Export pipeline

OpenBuild's founding commitment is a hybrid architecture: prototype as a virtual app inside OpenBuild's nested CnAppRoot host, then graduate to a standalone Nextcloud app — its own appinfo/info.xml, its own OpenRegister namespace, its own repository, and its own CI/release pipeline — with zero runtime dependency on OpenBuild.

This document describes how the exporter turns a published virtual Application into a real app and delivers it either as a ZIP download or a GitHub repository push.

Overview

POST /api/applications/{slug}/exports
  → ExportJob created (status: queued)            [ExportsController::submit]
  → RunExportJob enqueued                          [ExportJobService::queue]
       → transition queued → running               [OR TransitionEngine]
       → copy embedded template snapshot            [ExportService::copyTemplate]
       → resolve {{placeholder}} tokens             [PlaceholderResolver]
       → emit <newapp>_register.json + manifest     [ExportService]
       → package deterministic ZIP                  [ExportService::packageZip]
       → (target=github) create repo + push + PR    [GitHubPushService]
       → transition running → succeeded|failed      [OR TransitionEngine]
       → clear PAT credential                        [ExportJobService::clearPat]
GET /api/exports/{uuid}/download
  → stream ZIP (410 after downloadExpiresAt)        [ExportsController::download]

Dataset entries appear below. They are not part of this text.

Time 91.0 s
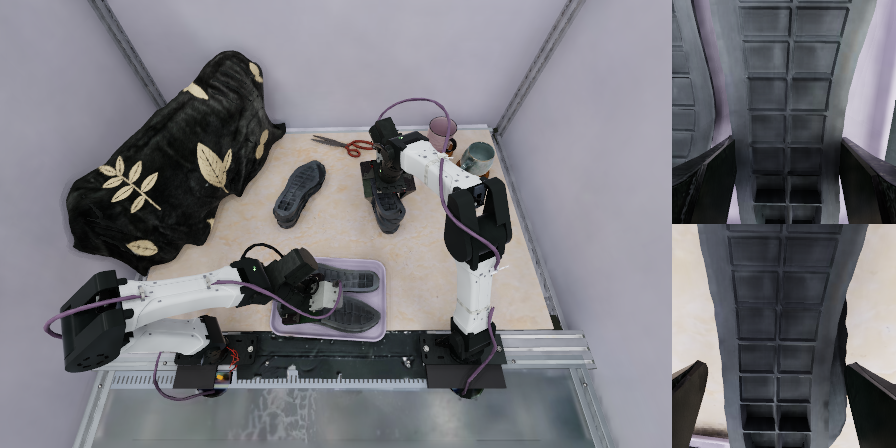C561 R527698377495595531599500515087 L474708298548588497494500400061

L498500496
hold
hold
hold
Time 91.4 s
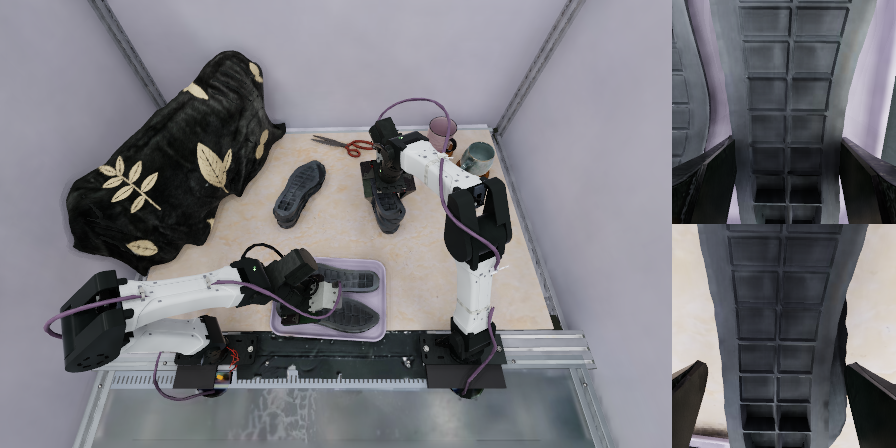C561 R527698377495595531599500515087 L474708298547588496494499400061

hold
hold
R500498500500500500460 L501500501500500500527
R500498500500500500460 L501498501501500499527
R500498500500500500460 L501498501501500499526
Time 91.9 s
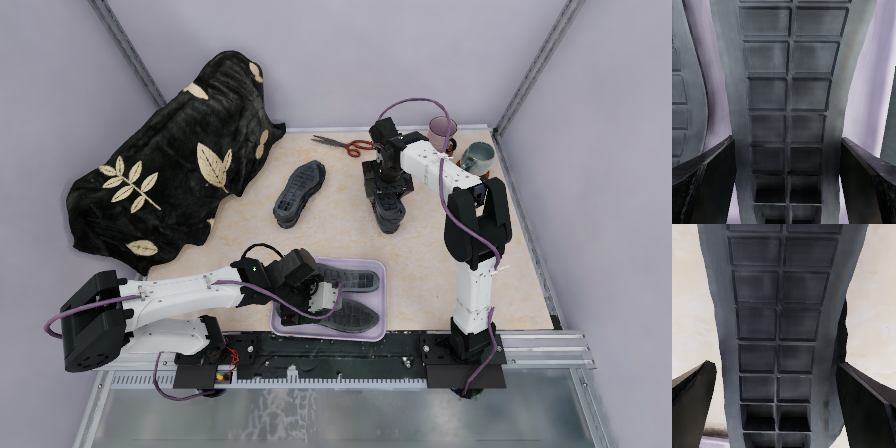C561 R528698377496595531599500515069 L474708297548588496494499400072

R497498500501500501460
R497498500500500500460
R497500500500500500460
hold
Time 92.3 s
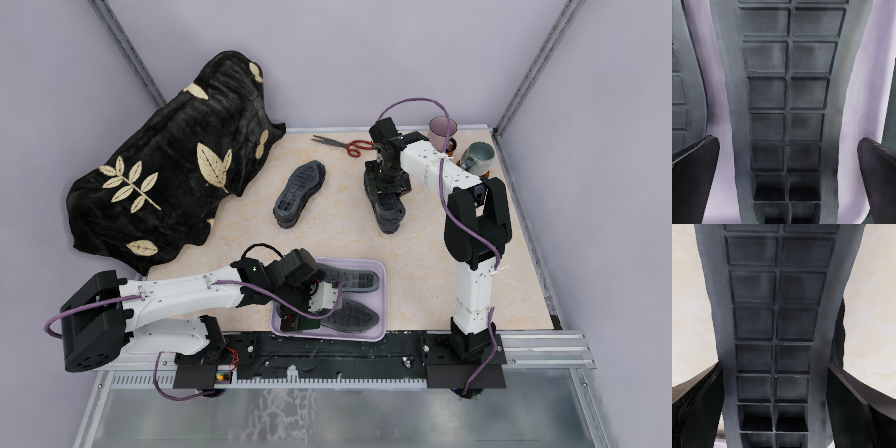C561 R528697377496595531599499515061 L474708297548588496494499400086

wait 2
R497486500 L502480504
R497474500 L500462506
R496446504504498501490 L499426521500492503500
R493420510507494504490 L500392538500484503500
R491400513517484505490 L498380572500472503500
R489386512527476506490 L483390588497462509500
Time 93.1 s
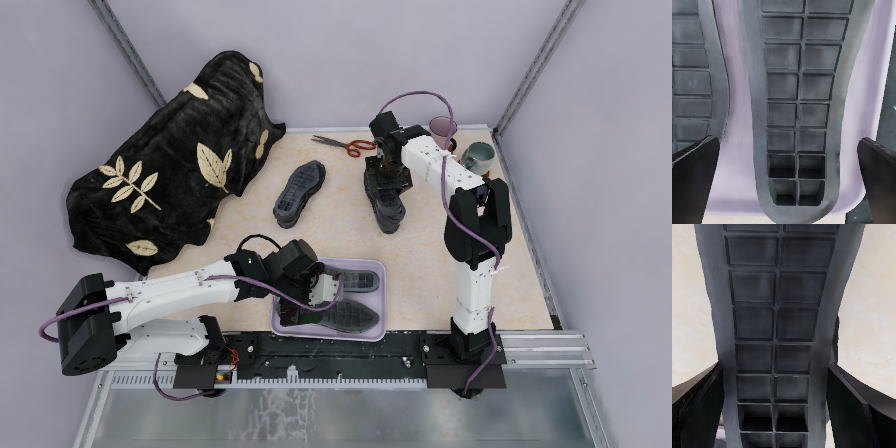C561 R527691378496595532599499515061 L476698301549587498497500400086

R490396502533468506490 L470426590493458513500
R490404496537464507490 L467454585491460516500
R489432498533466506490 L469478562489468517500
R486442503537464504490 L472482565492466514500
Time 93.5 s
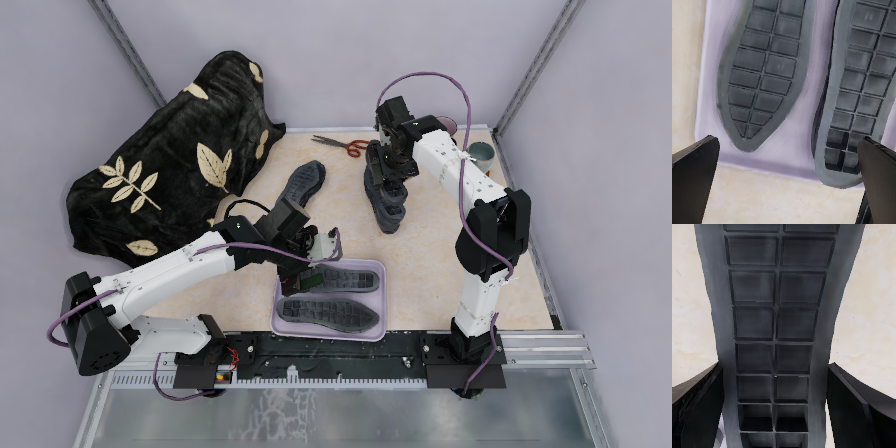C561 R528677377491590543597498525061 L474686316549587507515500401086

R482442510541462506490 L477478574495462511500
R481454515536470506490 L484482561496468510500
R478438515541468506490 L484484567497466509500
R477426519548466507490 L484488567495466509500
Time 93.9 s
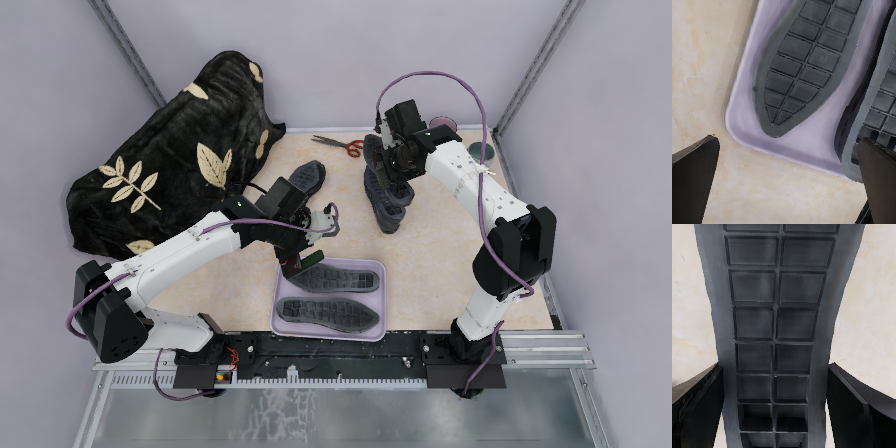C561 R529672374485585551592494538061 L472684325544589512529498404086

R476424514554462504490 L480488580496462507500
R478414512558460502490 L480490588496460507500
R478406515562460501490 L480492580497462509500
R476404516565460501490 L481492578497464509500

The pipeline is always asynchronous (Decision 2): the controller returns 202 immediately and the frontend polls the ExportJob via OpenRegister REST every 2 seconds until a terminal state.

ZIP delivery

When target: "zip", the exporter writes a single .zip under the app-data work area, sets downloadUrl to /index.php/apps/openbuild/api/exports/{uuid}/download, and sets downloadExpiresAt to 24 hours after completion. After expiry the download endpoint returns 410 Gone and the daily CleanupExpiredExports job purges the archive while preserving the ExportJob audit record.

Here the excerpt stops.